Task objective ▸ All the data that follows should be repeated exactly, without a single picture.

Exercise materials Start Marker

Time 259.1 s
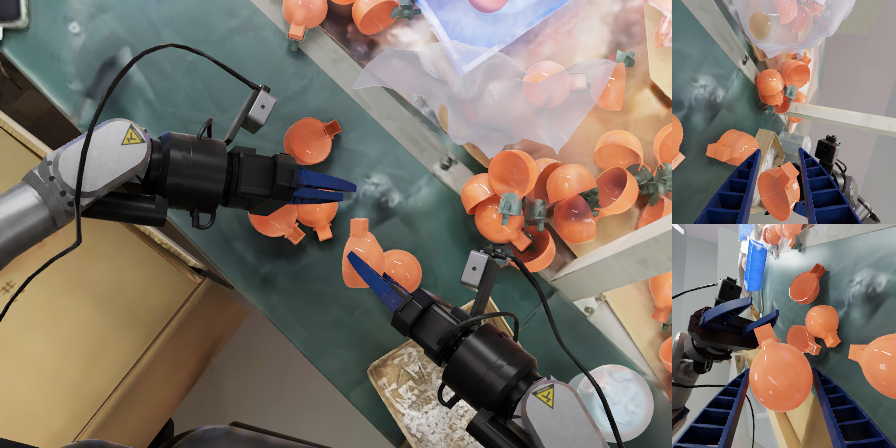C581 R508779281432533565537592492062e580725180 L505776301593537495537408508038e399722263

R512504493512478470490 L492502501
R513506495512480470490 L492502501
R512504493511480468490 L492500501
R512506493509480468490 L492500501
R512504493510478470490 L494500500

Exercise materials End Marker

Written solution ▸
Time 259.1 s
C581 R508779281432533565537592492062e580725180 L505776301593537495537408508038e399722263

R512504493512478470490 L492502501
R513506495512480470490 L492502501
R512504493511480468490 L492500501
R512506493509480468490 L492500501
R512504493510478470490 L494500500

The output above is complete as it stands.